Dorothy slipped her shoes off and stepped inside, cruising right to her quarters. Randolph then took a good look at me with his tongue pressing against the inside of his cheek, trying to get a gauge on how to repay me.

“Come inside, Illy. Let Suzanne make you coffee.”

I walked in and he shut the door.

The Espresso King shat out my joe into a mug that Randolph’s maid Suzanne brought to me in his office where I sat under his security guard’s shadow. Dante was so muscle-bound you could see his veins protruding through his clothes, trickling down from his head to his feet. A German Luger rested on his waist and he never took his finger off the trigger. I took a sip of the espresso and felt a single hair sprout on my balls. Randolph sat in a gold leather chair, swiveling back and forth. “You’re not the luckiest guy in the world, are ya?”

“No sir, I’ve had many curses on my head.”

“Yet, that never stopped you from delivering the goods, did it?”

“Never, sir.”

“There ought to be some justice for that, don’t you think? If God won’t do it, I will.”

“There’s been justice, only the kind that rewards me by smiting others.”

“I’m going to reward you by empowering you, Illy.”

“We agreed upon ten thousand dollars, not some self-help hoodoo.”

“Ten thousand? That’s all? Sheesh, Uncle Same, as I like to call the commie-welfare-state-bastard, squeezes much more out of me in taxes, but the LAPD wouldn’t lift a finger to find my daughter unless it was up her skirt. That’s why I hired you and Dante over here. I investigate and secure myself privately.”

“Don’t even get me started on the LAPD. There’s this one detective, Vic Spinoza, you ever heard of him?”

“No, and please don’t bring him up again…” he paused for a moment, rocking in his chair. “You like women, right? You’re no goo-gobbler.”

“Yeah, women.”

“Good, I am going to set you up on some dates.”

“Really?”

“Yes, with good girls too. Girls I’ve known carnally and would recommend any day. They will take care of you as long as they know you’re connected to me.”

“Are they hookers?”

“No, I’d never pay for sex, not for me or anybody. Now that doesn’t mean they don’t expect some kind of monetary reward for their troubles, but if they know you’re with me, they’ll think you’re rich.”

“I’m not rich.”

“No shit, Shylock Holmes, but they don’t need to know that.”

“How will I afford to take them out?”

“I’ll pay for everything; food, drinks, drugs, whatever you need…and I’ll get someone to plan out each date, a professional.”

“Where’s the authenticity in that?”

“Illy…it’s 2025…stop thinking like a sap.”

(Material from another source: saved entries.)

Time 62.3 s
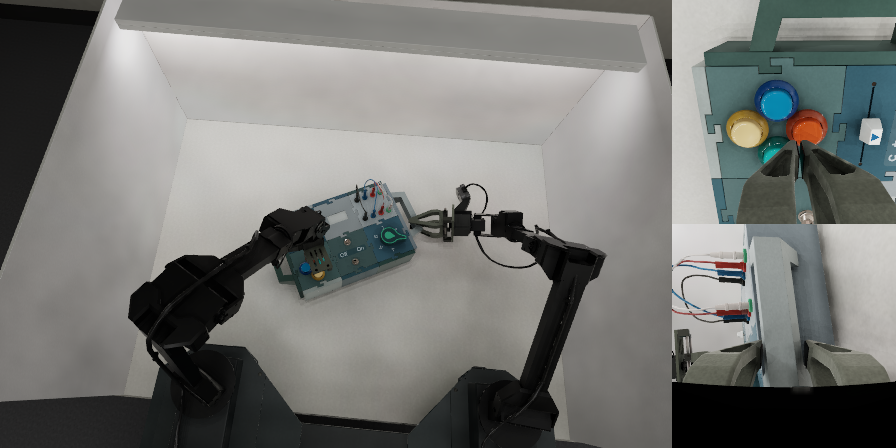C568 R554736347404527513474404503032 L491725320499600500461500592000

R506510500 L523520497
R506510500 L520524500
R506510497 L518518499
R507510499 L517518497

“Try to find women that appreciate sappy.”

“There are none.”

“Alright, I give in. Sign me up.”

“Your first date will be on Friday night. Don’t dress like a goof.”

“I’ll try.”

“I will even the scales, Illy. All the hardship you’ve had to endure is coming to an end. I am the light at the end of your tunnel. You’re finally going to get what you deserve.”

“Love?”

Randolph Royce laughed so hard that his gut almost breached through his shirt.

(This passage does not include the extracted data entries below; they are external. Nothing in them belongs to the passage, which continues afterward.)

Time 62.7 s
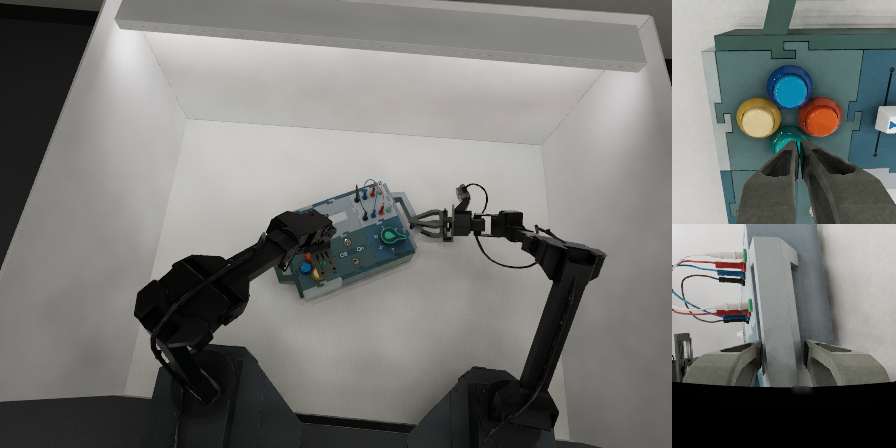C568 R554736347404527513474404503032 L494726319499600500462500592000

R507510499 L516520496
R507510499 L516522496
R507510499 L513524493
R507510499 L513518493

“No, self-love. I’m not doing this for the girls, I’m doing this for you. It all comes down to how they make you feel,” Randolph leaned back into his chair, pleased to spread the disease.

“Amen,” Dante added.

I drove home and got to bed around six a.m. The sun was coming up to torture the poor. I needed to sleep through the day and pretend everything would be alright in the world. At least there was hope for me.